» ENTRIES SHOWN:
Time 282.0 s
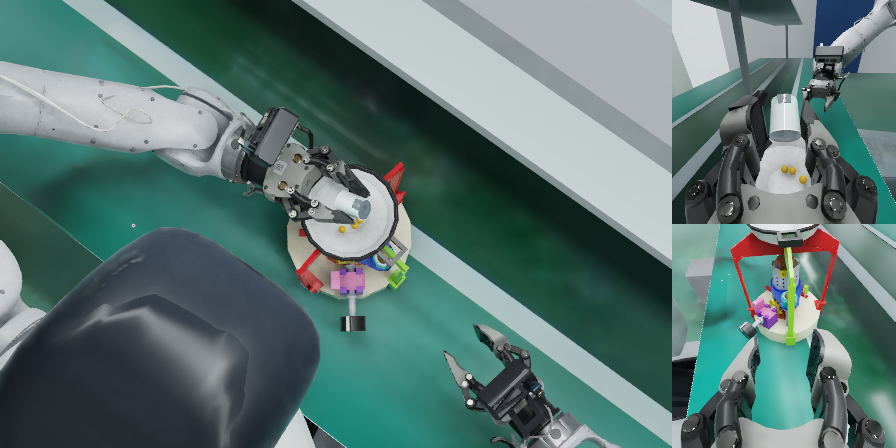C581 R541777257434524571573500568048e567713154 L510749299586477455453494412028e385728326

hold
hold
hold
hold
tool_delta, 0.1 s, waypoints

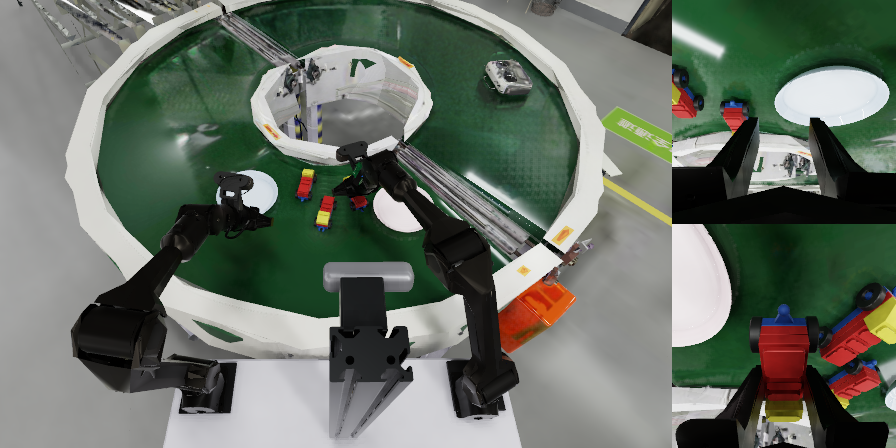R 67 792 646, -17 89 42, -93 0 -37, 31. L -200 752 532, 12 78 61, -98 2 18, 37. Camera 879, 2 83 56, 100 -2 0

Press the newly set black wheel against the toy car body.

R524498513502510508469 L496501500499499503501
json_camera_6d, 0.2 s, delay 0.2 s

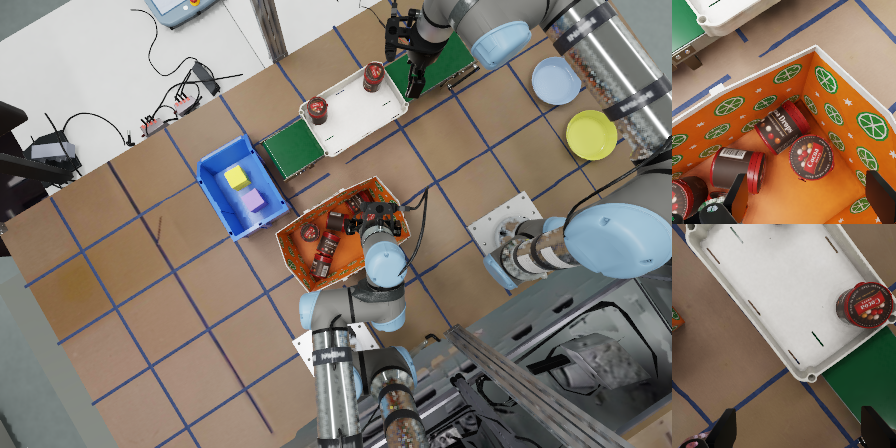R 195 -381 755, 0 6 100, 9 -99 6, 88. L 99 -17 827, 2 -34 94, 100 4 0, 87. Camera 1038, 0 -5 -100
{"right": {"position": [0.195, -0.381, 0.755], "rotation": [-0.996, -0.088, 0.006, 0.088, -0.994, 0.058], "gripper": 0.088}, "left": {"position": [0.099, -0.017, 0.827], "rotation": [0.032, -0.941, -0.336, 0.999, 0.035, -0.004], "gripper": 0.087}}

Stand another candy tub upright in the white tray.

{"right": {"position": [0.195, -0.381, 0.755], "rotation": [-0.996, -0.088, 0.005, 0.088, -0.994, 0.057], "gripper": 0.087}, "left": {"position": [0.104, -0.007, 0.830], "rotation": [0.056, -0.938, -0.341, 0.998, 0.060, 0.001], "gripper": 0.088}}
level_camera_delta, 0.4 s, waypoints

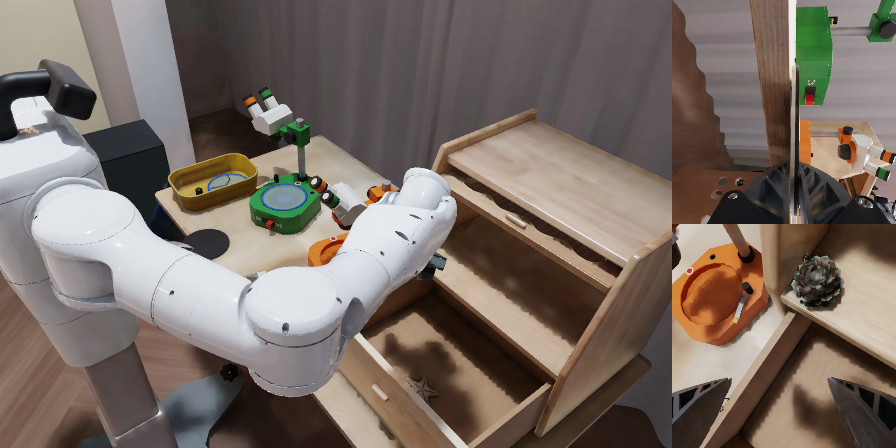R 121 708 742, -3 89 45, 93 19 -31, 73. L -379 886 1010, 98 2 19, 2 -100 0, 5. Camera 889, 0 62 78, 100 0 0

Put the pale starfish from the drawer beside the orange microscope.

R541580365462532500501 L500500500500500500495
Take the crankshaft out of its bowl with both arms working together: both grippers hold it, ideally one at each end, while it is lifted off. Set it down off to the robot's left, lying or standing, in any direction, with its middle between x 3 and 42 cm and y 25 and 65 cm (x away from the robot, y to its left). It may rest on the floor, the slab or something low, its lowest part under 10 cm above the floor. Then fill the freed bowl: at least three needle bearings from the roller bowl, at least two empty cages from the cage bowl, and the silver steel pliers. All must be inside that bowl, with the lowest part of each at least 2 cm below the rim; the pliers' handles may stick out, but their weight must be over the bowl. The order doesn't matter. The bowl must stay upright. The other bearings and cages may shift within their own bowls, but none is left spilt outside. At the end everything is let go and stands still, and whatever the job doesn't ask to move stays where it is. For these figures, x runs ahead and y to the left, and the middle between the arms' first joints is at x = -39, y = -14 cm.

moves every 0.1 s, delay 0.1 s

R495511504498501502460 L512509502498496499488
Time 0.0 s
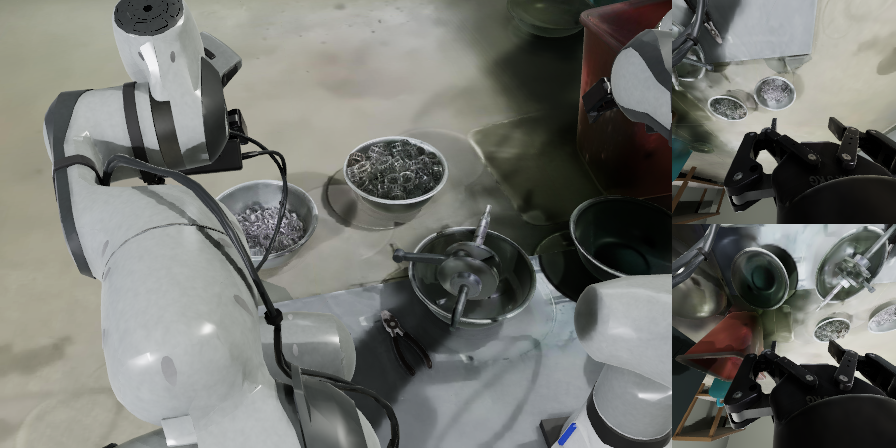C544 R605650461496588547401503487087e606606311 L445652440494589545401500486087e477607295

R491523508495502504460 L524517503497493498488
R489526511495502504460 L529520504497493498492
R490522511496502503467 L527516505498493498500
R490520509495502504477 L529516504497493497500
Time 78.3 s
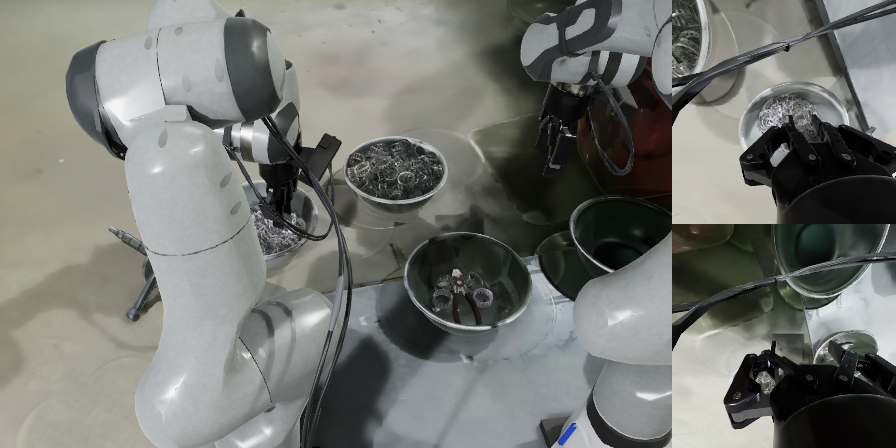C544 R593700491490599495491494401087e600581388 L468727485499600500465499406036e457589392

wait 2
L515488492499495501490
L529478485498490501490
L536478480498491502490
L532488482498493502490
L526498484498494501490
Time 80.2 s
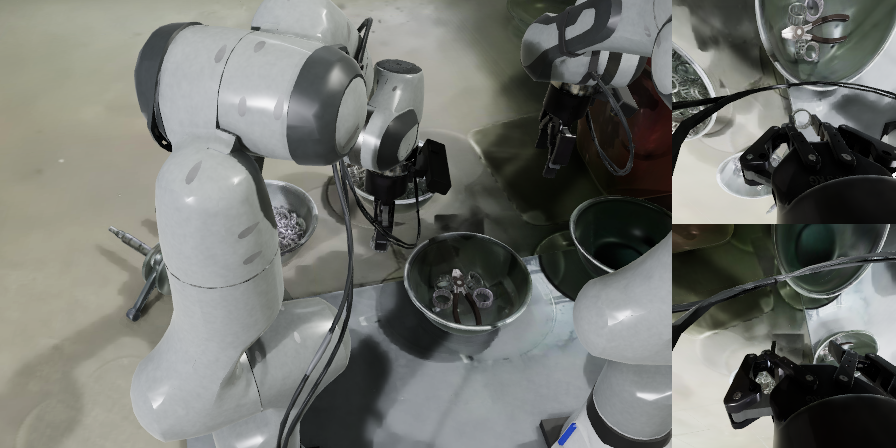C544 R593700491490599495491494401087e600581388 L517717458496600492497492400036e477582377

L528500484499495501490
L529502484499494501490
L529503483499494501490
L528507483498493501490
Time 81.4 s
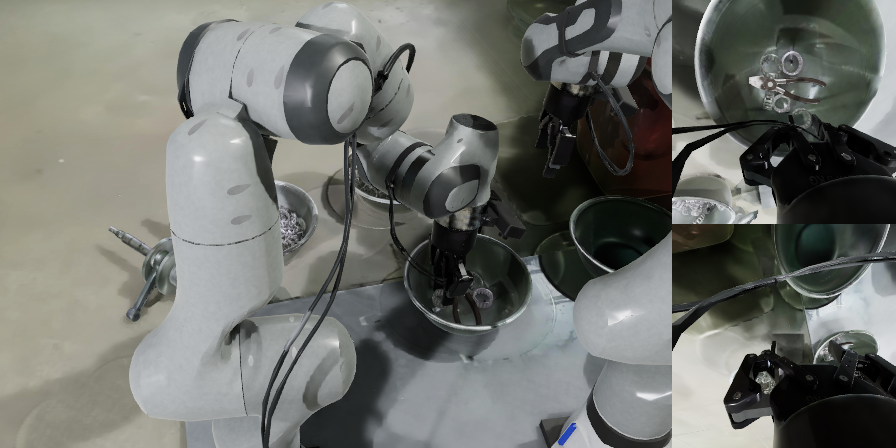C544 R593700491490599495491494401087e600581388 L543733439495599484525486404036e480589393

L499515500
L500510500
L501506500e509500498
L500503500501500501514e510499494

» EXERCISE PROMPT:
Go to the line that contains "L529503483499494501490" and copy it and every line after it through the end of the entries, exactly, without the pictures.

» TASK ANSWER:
L529503483499494501490
L528507483498493501490
Time 81.4 s
C544 R593700491490599495491494401087e600581388 L543733439495599484525486404036e480589393

L499515500
L500510500
L501506500e509500498
L500503500501500501514e510499494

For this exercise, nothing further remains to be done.